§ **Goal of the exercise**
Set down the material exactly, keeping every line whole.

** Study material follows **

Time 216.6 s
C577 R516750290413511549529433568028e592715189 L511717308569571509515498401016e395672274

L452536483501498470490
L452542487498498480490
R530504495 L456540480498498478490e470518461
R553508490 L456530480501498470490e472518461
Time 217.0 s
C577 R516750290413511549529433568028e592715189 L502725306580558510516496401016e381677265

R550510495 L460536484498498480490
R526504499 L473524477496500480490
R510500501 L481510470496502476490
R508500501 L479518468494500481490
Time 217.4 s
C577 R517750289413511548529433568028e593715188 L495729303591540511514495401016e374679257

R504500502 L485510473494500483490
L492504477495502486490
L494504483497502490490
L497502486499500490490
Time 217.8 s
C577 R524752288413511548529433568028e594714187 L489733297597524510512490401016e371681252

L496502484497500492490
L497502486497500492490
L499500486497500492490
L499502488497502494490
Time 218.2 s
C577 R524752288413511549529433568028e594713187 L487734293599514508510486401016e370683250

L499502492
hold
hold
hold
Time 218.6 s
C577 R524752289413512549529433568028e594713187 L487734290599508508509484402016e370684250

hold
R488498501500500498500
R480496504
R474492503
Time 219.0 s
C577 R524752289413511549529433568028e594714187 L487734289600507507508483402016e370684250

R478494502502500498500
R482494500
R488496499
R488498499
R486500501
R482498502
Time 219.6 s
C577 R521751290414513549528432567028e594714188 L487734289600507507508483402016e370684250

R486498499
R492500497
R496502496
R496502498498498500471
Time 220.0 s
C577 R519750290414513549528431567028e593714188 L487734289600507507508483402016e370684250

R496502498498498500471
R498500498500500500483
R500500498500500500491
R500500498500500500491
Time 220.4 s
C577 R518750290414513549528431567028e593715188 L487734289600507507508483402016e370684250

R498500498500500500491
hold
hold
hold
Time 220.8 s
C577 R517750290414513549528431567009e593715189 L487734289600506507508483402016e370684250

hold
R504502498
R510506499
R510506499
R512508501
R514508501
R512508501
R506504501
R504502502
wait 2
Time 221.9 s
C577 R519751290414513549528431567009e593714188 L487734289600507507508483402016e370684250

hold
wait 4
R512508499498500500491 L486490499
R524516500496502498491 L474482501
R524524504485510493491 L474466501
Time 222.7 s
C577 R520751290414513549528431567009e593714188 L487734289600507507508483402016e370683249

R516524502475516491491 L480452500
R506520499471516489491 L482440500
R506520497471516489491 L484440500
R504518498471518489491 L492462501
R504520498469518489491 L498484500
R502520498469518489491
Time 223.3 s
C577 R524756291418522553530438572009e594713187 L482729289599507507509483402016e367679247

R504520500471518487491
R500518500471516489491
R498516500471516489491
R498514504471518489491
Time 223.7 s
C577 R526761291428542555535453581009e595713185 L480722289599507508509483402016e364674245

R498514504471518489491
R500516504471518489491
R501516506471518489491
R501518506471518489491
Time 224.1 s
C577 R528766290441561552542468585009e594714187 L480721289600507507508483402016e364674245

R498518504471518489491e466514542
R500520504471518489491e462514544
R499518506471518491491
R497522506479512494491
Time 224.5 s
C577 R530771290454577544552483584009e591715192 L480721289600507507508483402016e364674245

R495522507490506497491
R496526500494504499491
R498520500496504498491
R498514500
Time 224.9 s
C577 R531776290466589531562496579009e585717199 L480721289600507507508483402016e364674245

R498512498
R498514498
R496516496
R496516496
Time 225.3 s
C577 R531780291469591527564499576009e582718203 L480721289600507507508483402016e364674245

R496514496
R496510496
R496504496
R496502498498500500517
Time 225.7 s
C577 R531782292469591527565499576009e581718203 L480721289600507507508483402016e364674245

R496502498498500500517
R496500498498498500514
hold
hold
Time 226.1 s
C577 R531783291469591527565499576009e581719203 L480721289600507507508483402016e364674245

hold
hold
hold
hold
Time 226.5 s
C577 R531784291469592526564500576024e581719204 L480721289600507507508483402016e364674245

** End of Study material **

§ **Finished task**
Time 216.6 s
C577 R516750290413511549529433568028e592715189 L511717308569571509515498401016e395672274

L452536483501498470490
L452542487498498480490
R530504495 L456540480498498478490e470518461
R553508490 L456530480501498470490e472518461
Time 217.0 s
C577 R516750290413511549529433568028e592715189 L502725306580558510516496401016e381677265

R550510495 L460536484498498480490
R526504499 L473524477496500480490
R510500501 L481510470496502476490
R508500501 L479518468494500481490
Time 217.4 s
C577 R517750289413511548529433568028e593715188 L495729303591540511514495401016e374679257

R504500502 L485510473494500483490
L492504477495502486490
L494504483497502490490
L497502486499500490490
Time 217.8 s
C577 R524752288413511548529433568028e594714187 L489733297597524510512490401016e371681252

L496502484497500492490
L497502486497500492490
L499500486497500492490
L499502488497502494490
Time 218.2 s
C577 R524752288413511549529433568028e594713187 L487734293599514508510486401016e370683250

L499502492
hold
hold
hold
Time 218.6 s
C577 R524752289413512549529433568028e594713187 L487734290599508508509484402016e370684250

hold
R488498501500500498500
R480496504
R474492503
Time 219.0 s
C577 R524752289413511549529433568028e594714187 L487734289600507507508483402016e370684250

R478494502502500498500
R482494500
R488496499
R488498499
R486500501
R482498502
Time 219.6 s
C577 R521751290414513549528432567028e594714188 L487734289600507507508483402016e370684250

R486498499
R492500497
R496502496
R496502498498498500471
Time 220.0 s
C577 R519750290414513549528431567028e593714188 L487734289600507507508483402016e370684250

R496502498498498500471
R498500498500500500483
R500500498500500500491
R500500498500500500491
Time 220.4 s
C577 R518750290414513549528431567028e593715188 L487734289600507507508483402016e370684250

R498500498500500500491
hold
hold
hold
Time 220.8 s
C577 R517750290414513549528431567009e593715189 L487734289600506507508483402016e370684250

hold
R504502498
R510506499
R510506499
R512508501
R514508501
R512508501
R506504501
R504502502
wait 2
Time 221.9 s
C577 R519751290414513549528431567009e593714188 L487734289600507507508483402016e370684250

hold
wait 4
R512508499498500500491 L486490499
R524516500496502498491 L474482501
R524524504485510493491 L474466501
Time 222.7 s
C577 R520751290414513549528431567009e593714188 L487734289600507507508483402016e370683249

R516524502475516491491 L480452500
R506520499471516489491 L482440500
R506520497471516489491 L484440500
R504518498471518489491 L492462501
R504520498469518489491 L498484500
R502520498469518489491
Time 223.3 s
C577 R524756291418522553530438572009e594713187 L482729289599507507509483402016e367679247

R504520500471518487491
R500518500471516489491
R498516500471516489491
R498514504471518489491
Time 223.7 s
C577 R526761291428542555535453581009e595713185 L480722289599507508509483402016e364674245

R498514504471518489491
R500516504471518489491
R501516506471518489491
R501518506471518489491
Time 224.1 s
C577 R528766290441561552542468585009e594714187 L480721289600507507508483402016e364674245

R498518504471518489491e466514542
R500520504471518489491e462514544
R499518506471518491491
R497522506479512494491
Time 224.5 s
C577 R530771290454577544552483584009e591715192 L480721289600507507508483402016e364674245

R495522507490506497491
R496526500494504499491
R498520500496504498491
R498514500
Time 224.9 s
C577 R531776290466589531562496579009e585717199 L480721289600507507508483402016e364674245

R498512498
R498514498
R496516496
R496516496
Time 225.3 s
C577 R531780291469591527564499576009e582718203 L480721289600507507508483402016e364674245

R496514496
R496510496
R496504496
R496502498498500500517
Time 225.7 s
C577 R531782292469591527565499576009e581718203 L480721289600507507508483402016e364674245

R496502498498500500517
R496500498498498500514
hold
hold
Time 226.1 s
C577 R531783291469591527565499576009e581719203 L480721289600507507508483402016e364674245

hold
hold
hold
hold
Time 226.5 s
C577 R531784291469592526564500576024e581719204 L480721289600507507508483402016e364674245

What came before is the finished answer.